SUARA NEGERI | JAKARTA — Lembaga Survei Indonesia (LSI) Denny JA merilis hasil survey terbaru yang menunjukkan bahwa mayoritas masyarakat Indonesia secara tegas menolak wacana pengembalian sistem pemilihan kepala daerah (Pilkada) melalui DPRD.
Dalam survei nasional yang disampaikan, pada Rabu (7/1/2026), sebanyak 66,1% responden menyatakan tidak setuju jika kepala daerah dipilih oleh legislatif, sementara hanya 28,6% yang setuju, dan 5,3% sisanya memilih tidak menjawab.
Penolakan ini tidak hanya datang dari kelompok oposisi, tetapi juga merambah ke basis massa pendukung pemerintah.
Direktur Sigi, LSI Denny JA, Ardian Sopa, mengungkapkan bahwa mayoritas pemilih Prabowo Subianto pada Pilpres 2024 lalu justru menolak wacana tersebut dengan angka mencapai 67,1%.
Hal senada terlihat pada pemilih Ganjar Pranowo yang menolak sebesar 77,5% dan pemilih Anies Baswedan sebesar 60,9%.

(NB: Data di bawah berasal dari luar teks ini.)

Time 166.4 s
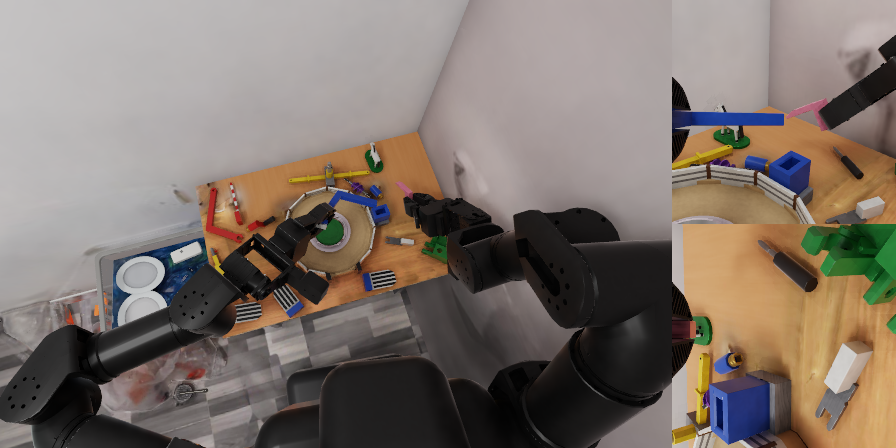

"Ini berarti: dukungan elektoral tidak otomatis berbanding lurus dengan persetujuan atas perubahan sistem demokrasi," kata Ardian Sopa dalam konferensi pers di kantor LSI Denny JA.

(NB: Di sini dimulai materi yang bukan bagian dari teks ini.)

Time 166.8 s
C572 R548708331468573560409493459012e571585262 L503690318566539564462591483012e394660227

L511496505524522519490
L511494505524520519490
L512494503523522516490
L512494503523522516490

Ardian menjelaskan, bahwa angka penolakan ini melampaui ambang psikologis 60%, yang dalam ilmu opini publik menandai adanya penolakan sistemik dari masyarakat, bukan sekadar fluktuasi sesaat. Penolakan ini pun merata di hampir seluruh lapisan masyarakat dan konstituen partai politik besar dengan kisaran angka 56% hingga 95%.
LSI Denny JA memetakan tiga lapisan psikologis-politik utama yang memicu konsistensi penolakan tersebut.

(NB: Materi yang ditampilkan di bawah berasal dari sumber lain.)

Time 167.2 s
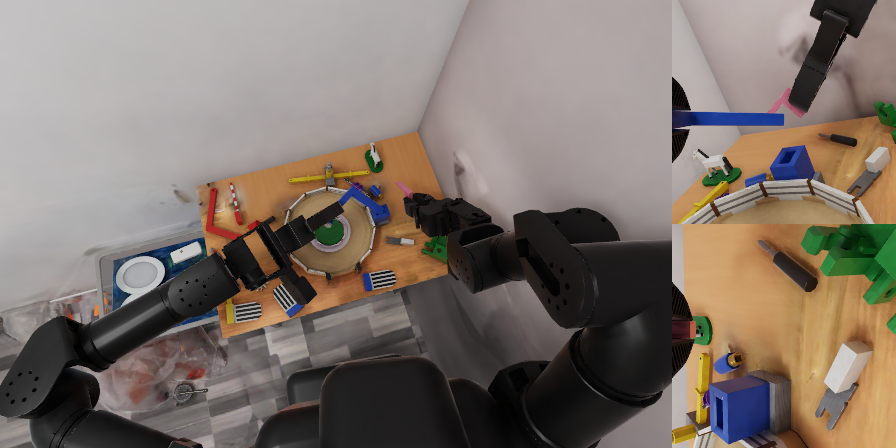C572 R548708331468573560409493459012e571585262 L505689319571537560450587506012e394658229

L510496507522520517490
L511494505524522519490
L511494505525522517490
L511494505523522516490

Pertama adalah memori demokrasi selama 20 tahun terakhir. Sejak tahun 2005, masyarakat Indonesia telah terbiasa dengan sistem pemilihan langsung yang kini telah menjadi standar baku dalam benak publik.
"Sistem ini telah menjadi default setting demokrasi lokal," kata Ardian menjelaskan mengapa masyarakat merasa asing dengan wacana pemilihan melalui DPRD.
Faktor kedua adalah rendahnya tingkat kepercayaan publik terhadap institusi partai politik dan DPRD. Data survei menunjukkan hanya 53,3% publik yang percaya partai politik memperjuangkan kepentingan rakyat, sedangkan 39,3% menyatakan tidak percaya.
Kondisi ini membuat publik memandang pengalihan mekanisme Pilkada sebagai upaya pemindahan kekuasaan dari tangan rakyat ke institusi yang memiliki tingkat kepercayaan rendah.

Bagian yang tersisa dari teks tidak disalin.